Particulate matter in polluted air can promote the development of lung cancer in people with a certain lung cancer mutation. This does not happen, as was always thought, because more DNA damage occurs, but through an entirely different process: an immune response to particulate matter in the lungs. This is evidenced by an extensive study among carriers of this mutation in four different countries.
The new insight that environmental factors can trigger cancer through inflammatory interactions provides starting points for approaches to combating this carcinogenesis. The study appeared Thursday in Science Magazine nature.
Most of them are smokers
The link between air pollution and lung cancer was already known: lung cancer is more common in areas with a lot of air pollution. But how air pollution can cause or promote cancer is still not fully understood.
Lung cancer is one of the most common types of cancer worldwide, and it is the third most common type of cancer in the Netherlands. Every year in the Netherlands, 14,000 people are diagnosed, and about 10,000 people die from it. There are many different shapes. The disease usually affects smokers, but people who have never smoked can also develop lung cancer. Often these are tumors with mutations in certain genes, such as in the EGFR (epidermal growth factor receptor) gene.
To better understand the role air pollution plays in lung cancer, cancer researchers led by British oncologist Charles Swanton focused on this type of cancer.
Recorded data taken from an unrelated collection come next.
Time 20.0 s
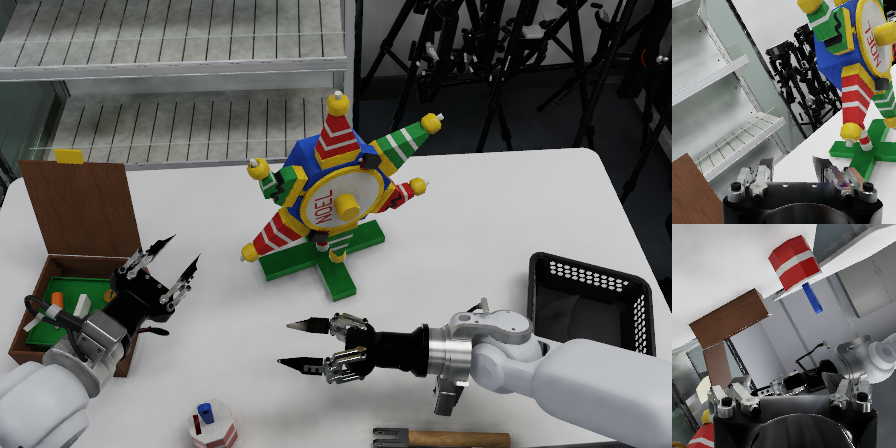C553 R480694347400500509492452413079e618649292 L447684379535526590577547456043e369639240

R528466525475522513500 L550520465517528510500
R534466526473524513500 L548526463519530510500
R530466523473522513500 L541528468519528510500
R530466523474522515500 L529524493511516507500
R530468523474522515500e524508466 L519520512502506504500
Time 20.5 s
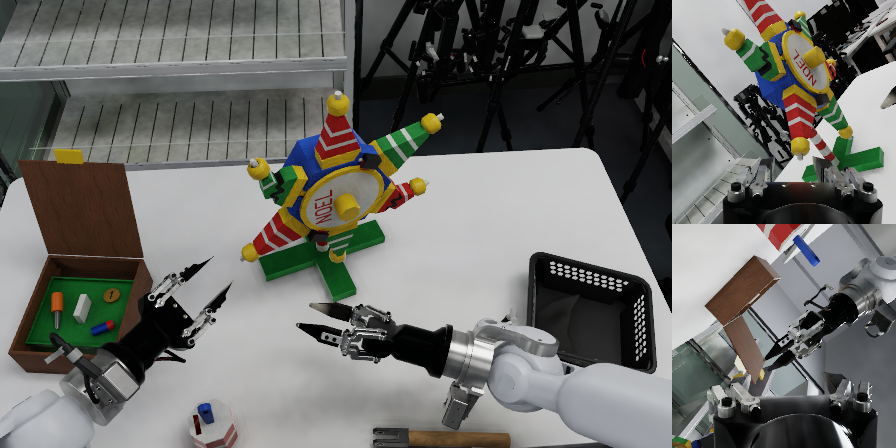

They analyzed data on nearly 33,000 people with lung cancer caused by an EGFR mutation from Canada, England, South Korea and Taiwan. The researchers considered exposure to particulate matter smaller than 2.5 micrometers (PM2.5), which can penetrate the airways. They saw the same thing in every country: the higher the exposure to particulate matter in the living environment, the higher the incidence of this type of lung cancer. In the data from Canada, they can see exactly where people have lived during their lifetime. It showed that after three years of exposure to high concentrations of particles, 73 percent of virus carriers developed lung cancer, compared to 40 percent in the slightly exposed group.
No additional DNA damage
In laboratory mice that had been specially adapted to the mutation, the researchers studied how the particles might lead to tumor formation. To their surprise, the particles did not cause any further damage to the DNA in the lungs of the mice, as tobacco smoke does, for example. Instead, the molecules seemed to trigger an immune system response in the lungs that fuels tumor growth. It caused an influx of macrophages, immune cells that scavenge foreign material, into the lungs. In doing so, they release interleukin-1 beta. This substance stimulates cells lining the inside of the lungs that have mutated so that they form a tumor. Fewer tumors developed in mice that received antibodies to this substance while exposed to the particles.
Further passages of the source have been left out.